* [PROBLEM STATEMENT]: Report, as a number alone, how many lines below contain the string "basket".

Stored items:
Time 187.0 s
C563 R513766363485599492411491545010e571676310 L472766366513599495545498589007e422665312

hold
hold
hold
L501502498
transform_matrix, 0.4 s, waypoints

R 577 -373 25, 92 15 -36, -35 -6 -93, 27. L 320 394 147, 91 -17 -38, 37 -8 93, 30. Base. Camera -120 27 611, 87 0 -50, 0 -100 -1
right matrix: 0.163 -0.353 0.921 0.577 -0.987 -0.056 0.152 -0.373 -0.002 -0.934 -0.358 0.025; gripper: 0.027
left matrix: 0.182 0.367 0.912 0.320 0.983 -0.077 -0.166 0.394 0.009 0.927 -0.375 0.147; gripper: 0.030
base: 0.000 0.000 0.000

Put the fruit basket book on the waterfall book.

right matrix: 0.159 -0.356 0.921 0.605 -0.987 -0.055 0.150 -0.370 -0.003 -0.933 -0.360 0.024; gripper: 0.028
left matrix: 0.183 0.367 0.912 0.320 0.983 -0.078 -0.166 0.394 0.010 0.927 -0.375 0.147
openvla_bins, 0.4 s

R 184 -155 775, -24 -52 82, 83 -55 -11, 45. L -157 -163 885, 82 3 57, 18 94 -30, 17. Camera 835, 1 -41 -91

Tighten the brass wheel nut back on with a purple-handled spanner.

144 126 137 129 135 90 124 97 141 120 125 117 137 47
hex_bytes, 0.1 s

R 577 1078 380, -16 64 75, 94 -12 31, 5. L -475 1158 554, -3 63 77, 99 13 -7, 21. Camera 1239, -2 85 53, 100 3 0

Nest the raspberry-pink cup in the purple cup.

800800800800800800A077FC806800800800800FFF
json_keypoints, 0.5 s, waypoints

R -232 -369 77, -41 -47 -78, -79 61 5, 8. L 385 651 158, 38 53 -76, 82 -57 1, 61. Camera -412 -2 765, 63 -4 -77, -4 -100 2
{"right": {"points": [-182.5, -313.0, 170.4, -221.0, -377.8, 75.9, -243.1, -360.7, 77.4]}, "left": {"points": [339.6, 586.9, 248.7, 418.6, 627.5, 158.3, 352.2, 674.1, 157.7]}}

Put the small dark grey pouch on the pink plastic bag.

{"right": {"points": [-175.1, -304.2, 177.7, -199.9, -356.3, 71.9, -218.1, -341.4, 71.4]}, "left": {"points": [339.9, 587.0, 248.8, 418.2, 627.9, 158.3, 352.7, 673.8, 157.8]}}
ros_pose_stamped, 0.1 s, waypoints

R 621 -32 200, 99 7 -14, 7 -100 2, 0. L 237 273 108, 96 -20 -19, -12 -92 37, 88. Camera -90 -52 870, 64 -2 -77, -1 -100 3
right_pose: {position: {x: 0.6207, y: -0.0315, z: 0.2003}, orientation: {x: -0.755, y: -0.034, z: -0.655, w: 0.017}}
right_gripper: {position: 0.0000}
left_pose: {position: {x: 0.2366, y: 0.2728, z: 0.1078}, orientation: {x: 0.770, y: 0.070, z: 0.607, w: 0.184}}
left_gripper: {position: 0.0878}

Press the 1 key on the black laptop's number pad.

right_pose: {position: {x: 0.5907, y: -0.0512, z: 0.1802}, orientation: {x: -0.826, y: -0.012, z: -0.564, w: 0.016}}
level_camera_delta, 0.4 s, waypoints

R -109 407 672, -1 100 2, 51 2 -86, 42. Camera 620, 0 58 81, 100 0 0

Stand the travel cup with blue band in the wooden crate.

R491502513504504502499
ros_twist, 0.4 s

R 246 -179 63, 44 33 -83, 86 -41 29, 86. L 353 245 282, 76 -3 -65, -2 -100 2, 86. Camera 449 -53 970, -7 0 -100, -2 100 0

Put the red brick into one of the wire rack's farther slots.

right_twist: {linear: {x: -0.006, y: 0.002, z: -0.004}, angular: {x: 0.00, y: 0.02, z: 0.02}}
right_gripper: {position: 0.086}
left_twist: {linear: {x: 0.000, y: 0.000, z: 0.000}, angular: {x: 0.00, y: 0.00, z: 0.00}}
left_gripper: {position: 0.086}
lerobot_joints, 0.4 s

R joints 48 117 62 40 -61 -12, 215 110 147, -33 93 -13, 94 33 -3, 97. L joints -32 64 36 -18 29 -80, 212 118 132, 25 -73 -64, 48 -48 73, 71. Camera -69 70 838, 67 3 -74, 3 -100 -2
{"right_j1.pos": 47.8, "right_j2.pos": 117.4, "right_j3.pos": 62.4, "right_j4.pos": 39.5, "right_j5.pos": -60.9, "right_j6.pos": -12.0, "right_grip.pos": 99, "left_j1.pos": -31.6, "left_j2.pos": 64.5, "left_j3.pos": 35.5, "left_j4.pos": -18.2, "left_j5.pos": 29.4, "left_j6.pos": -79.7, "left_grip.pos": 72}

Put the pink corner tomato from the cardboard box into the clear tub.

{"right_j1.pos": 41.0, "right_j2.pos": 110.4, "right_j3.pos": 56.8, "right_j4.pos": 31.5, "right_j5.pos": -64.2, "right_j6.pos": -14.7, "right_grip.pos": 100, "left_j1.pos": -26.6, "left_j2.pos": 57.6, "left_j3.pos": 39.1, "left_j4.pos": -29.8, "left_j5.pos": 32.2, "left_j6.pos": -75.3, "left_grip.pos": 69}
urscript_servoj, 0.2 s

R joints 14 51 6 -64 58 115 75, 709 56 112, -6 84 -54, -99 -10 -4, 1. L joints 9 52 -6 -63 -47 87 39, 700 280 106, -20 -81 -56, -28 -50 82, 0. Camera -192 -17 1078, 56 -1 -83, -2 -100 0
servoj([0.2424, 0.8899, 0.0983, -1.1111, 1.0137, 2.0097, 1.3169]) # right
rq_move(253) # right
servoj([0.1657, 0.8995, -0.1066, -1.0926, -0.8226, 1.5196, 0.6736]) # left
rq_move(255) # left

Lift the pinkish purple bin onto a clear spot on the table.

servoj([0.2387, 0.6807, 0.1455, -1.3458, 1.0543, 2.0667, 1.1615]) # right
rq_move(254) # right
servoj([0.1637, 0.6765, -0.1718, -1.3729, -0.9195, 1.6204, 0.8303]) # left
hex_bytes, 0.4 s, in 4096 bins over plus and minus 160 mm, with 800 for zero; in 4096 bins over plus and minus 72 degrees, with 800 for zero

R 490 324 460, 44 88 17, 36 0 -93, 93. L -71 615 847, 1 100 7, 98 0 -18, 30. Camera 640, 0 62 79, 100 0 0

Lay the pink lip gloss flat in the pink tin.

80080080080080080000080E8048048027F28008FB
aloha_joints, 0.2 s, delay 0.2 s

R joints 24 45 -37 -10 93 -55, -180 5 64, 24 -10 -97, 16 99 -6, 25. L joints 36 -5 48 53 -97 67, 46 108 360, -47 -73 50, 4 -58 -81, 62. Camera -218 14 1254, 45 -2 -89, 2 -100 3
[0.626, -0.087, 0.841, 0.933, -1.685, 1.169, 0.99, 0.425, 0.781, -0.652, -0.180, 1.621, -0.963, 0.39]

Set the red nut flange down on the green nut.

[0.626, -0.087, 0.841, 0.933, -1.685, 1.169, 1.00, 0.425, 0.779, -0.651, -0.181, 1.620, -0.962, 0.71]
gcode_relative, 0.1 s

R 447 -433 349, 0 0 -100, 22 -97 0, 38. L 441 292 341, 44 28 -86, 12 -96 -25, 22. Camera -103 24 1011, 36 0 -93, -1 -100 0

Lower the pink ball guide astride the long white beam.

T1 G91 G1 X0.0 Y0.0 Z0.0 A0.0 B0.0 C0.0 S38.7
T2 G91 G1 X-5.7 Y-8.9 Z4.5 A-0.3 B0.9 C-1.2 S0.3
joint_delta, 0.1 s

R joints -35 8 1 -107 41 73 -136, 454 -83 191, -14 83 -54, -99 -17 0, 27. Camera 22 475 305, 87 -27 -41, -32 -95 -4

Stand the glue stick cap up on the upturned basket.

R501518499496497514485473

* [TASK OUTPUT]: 2